Lets start with understanding the bare minimum required for a successful recovery.
- SQL Backup of the MEMCM Database
- File Level Backup of the CD.LATEST Directory
It's short list but also the honest minimum you need to START the recovery of your environment. You'll also want a copy of your content sources. If you run the built in MEMCM site maintenance task which executes a backup you'll find these two things are essentially what the backup task creates plus some other site settings. However, the built in backup does suffer from some short comings. The backup task tends to run longer, than a SQL backup job and tends to impact server availability when running.
Obtaining these two items is simple. If you are running the Ola Hallengren maintenance plan in your MEMCM environment you can use the included SQL backup job and backing up the CD.Latest directory is as simple as copy paste.
When you start recovery, remember the name of the server matters. You need to ensure the primary site server uses the same name. Additionally, it's ideal to restore the SQL database to an instance of the same level. While you can restore to a newer version of SQL the better practice is to install the same version of SQL, restore your database, then upgrade SQL. Some common gotcha items include:
- System Management ADSI Permissions
- Discovery Configurations
- SQL Certificate Issues (Dependent on environment config)
- Site Server Permissions to Distribution Points (If not also being recovered)
- Client Communications - (Certificates)
While doing a recovery is scary, it's also an opportunity to fix things in your environment you otherwise wouldn't have an opportunity to fix. Including things like splitting apart the locations SQL is stored.
When you perform a recovery start the process the same way you would a new build of configuration manager. Begin at the bottom and work your way up. Rebuild SQL first and ensure its stable, and all maintenance is implemented then move on to recovering the site itself.
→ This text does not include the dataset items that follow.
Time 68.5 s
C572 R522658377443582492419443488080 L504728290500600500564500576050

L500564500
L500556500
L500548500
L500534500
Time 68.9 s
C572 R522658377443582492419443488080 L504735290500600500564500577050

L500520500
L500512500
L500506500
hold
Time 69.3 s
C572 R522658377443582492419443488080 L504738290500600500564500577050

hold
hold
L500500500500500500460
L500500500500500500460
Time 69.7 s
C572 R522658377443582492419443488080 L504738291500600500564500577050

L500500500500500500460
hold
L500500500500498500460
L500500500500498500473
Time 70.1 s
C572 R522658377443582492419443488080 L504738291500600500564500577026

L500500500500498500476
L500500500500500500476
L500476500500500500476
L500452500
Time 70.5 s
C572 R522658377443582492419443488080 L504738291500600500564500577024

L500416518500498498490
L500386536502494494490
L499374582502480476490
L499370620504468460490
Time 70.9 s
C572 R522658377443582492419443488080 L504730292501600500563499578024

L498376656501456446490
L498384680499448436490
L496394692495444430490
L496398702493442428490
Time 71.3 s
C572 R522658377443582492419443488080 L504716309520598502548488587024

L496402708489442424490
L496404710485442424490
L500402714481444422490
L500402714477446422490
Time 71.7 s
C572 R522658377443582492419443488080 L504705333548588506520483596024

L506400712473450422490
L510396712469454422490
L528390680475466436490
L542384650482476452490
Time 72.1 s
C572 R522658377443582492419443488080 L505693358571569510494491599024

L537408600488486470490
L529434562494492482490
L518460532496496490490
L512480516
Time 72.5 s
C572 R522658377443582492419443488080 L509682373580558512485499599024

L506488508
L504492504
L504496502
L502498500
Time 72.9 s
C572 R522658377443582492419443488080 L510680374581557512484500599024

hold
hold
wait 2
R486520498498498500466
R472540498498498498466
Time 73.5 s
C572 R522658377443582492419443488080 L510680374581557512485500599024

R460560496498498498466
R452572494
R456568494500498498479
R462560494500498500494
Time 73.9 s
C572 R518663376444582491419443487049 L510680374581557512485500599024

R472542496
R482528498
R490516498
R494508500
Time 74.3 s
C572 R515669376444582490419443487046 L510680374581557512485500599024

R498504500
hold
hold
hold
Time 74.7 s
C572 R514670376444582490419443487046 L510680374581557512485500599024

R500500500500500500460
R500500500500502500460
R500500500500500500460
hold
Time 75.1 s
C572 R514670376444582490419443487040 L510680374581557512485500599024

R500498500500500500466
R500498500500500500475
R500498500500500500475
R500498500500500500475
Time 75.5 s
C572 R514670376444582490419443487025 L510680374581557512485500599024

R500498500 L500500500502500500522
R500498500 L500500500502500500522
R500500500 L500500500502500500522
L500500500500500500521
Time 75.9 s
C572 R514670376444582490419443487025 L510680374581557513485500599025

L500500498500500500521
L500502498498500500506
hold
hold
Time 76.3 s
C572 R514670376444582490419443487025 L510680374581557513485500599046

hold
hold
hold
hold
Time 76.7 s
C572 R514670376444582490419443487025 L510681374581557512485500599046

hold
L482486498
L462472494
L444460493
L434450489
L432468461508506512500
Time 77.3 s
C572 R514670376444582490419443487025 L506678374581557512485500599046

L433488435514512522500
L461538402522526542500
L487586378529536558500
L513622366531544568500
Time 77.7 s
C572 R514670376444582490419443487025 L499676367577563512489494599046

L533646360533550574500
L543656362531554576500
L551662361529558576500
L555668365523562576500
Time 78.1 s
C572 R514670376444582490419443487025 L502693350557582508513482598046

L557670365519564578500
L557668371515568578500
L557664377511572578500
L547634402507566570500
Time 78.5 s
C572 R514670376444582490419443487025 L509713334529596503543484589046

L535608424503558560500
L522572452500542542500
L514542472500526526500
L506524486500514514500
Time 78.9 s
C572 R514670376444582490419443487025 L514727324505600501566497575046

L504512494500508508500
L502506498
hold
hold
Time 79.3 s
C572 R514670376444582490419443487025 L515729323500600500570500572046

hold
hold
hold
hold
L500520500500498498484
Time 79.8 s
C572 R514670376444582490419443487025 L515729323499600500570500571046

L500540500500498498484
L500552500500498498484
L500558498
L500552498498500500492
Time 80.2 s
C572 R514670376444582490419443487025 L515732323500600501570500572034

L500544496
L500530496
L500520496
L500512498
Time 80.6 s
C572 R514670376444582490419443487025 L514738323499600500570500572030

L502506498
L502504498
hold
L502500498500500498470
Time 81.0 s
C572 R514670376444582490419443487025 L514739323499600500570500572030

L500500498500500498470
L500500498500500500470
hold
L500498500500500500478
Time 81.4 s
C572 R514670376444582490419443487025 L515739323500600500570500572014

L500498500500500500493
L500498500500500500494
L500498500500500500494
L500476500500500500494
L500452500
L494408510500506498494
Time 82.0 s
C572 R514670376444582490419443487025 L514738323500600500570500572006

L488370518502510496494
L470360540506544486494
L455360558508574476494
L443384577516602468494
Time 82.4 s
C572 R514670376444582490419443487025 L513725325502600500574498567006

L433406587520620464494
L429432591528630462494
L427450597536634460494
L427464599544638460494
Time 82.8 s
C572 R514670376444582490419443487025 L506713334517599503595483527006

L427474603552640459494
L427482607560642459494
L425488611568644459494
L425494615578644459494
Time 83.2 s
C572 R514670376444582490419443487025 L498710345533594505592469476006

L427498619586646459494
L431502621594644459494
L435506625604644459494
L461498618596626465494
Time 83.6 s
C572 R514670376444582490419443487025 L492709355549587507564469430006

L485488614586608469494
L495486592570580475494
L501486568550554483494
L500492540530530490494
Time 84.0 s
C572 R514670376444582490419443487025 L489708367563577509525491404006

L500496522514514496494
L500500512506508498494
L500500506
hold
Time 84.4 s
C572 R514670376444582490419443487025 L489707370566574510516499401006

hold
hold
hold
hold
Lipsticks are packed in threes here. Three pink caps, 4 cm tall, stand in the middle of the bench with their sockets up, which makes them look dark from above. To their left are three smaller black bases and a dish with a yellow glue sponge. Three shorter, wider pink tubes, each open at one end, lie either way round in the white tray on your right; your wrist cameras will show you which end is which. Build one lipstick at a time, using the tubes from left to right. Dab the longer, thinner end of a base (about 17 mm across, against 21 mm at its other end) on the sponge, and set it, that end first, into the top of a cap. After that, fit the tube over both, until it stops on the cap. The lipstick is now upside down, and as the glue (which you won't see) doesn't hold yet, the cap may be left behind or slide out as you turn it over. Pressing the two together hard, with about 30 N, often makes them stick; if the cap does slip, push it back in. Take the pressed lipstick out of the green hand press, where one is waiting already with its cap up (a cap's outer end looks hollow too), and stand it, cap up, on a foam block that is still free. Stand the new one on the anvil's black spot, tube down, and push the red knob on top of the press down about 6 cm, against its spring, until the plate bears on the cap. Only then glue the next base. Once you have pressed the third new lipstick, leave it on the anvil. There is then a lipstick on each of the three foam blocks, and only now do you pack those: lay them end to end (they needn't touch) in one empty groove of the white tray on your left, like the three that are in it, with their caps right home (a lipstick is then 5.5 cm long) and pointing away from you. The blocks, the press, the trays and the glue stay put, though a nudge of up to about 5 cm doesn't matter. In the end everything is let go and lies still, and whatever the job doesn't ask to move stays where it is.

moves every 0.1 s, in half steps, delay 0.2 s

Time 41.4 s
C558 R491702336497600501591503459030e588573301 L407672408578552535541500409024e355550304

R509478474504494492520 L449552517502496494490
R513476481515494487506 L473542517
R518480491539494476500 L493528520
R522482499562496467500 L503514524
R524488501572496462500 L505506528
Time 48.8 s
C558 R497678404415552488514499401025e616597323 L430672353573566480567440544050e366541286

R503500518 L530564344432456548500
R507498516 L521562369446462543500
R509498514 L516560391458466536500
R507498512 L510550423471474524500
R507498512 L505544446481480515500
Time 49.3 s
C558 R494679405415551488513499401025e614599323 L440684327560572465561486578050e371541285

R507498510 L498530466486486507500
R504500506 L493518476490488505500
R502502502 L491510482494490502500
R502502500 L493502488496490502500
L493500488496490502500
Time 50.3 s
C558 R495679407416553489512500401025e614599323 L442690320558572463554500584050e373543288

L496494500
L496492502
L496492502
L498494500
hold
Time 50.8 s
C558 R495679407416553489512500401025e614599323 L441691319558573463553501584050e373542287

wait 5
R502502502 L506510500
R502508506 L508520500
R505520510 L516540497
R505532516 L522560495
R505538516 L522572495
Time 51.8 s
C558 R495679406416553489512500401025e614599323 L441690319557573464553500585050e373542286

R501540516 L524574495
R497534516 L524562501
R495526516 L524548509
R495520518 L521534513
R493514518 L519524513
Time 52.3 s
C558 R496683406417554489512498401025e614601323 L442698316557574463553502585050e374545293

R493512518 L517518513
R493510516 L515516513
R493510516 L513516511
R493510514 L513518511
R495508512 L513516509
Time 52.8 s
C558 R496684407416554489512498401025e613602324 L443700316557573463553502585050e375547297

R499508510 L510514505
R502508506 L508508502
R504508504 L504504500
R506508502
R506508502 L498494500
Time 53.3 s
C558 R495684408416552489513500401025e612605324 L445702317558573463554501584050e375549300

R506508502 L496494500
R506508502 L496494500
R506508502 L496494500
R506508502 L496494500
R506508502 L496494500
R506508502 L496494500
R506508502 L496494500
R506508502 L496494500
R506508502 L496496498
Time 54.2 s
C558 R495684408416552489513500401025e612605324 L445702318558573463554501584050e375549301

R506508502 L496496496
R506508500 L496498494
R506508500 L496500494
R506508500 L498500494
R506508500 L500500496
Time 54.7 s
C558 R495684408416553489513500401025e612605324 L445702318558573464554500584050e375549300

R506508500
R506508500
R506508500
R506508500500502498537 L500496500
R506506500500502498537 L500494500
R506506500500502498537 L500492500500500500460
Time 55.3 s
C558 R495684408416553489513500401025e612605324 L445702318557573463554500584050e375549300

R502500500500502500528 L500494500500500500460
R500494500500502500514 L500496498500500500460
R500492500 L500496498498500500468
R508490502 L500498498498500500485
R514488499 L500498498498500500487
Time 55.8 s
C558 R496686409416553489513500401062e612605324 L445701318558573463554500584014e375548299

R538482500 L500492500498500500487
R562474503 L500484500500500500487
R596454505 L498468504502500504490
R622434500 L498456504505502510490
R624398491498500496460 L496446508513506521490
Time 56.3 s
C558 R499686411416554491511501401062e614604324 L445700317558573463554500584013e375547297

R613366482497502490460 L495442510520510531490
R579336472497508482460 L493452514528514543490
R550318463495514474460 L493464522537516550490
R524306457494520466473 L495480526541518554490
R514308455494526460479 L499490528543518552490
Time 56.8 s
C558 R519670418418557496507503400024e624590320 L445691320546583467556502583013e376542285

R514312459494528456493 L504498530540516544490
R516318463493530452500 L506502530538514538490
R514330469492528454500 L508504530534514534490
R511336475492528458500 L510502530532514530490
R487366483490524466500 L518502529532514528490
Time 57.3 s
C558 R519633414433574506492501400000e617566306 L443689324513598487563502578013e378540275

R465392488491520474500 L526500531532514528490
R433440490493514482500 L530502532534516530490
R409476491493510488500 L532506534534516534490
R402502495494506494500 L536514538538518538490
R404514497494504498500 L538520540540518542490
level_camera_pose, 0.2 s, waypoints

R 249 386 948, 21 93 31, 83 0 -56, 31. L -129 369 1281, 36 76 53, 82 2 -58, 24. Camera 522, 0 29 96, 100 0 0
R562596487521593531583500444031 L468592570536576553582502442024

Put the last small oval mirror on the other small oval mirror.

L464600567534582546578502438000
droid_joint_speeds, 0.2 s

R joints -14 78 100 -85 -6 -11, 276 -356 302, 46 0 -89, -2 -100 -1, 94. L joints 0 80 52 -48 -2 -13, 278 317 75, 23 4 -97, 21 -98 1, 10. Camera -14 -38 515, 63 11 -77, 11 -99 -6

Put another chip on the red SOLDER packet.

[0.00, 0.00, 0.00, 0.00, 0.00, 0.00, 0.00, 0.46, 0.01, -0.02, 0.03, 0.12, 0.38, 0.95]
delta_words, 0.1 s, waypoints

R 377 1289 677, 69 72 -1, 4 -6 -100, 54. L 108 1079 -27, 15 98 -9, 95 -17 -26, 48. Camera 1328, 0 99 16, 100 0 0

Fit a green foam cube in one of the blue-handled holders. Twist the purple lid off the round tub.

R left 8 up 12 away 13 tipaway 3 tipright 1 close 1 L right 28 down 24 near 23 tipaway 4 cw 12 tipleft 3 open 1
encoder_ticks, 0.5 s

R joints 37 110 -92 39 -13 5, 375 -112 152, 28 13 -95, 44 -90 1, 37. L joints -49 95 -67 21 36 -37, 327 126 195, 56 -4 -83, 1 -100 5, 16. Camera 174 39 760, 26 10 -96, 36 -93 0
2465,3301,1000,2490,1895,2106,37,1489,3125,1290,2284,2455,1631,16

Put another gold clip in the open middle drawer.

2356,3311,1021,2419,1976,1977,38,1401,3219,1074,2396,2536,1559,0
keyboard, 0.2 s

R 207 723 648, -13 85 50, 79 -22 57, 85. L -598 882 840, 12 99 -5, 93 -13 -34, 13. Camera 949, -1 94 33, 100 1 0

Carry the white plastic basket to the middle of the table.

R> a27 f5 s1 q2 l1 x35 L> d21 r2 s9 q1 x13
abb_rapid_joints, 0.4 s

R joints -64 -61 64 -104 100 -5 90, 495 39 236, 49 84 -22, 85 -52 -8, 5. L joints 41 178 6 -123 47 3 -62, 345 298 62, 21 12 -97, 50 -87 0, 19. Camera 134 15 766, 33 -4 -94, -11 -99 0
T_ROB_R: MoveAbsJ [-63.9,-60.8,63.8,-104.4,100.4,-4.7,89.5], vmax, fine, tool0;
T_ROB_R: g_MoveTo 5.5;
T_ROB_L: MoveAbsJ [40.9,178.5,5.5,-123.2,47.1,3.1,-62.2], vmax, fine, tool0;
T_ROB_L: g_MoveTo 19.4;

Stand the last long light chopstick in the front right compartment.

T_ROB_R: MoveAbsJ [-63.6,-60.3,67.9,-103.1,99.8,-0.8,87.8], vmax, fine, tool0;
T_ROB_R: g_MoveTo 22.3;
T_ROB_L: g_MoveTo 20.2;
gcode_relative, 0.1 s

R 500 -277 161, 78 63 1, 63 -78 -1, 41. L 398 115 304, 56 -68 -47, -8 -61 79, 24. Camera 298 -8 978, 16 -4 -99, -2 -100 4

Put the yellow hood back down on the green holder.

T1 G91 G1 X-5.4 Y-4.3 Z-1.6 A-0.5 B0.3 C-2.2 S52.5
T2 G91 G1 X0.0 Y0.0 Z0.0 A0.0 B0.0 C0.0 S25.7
This sounds self explanatory. However, it's important to recognize when the recovery effort is over. When in recovery you'll be making a large number of changes. These changes often can't wait for things like change control, or manager approval. You need to act swiftly and with confidence. As a general rule you can call recovery completed when:
- Basic OSD works again - don't try to be fancy
- Basic Application installs work - don't stress about complex apps
- Basic Software Update Management
Recovery is a Marathon
Whatever the reason your environment needs to be recovered remember its a marathon not a sprint. When recovering an environment, remember you are attempting to reassemble what was likely years of work in a matter of hours or days. Having a plan on how you intend to run the marathon, and understanding when you can sprint or when you can coast is vital.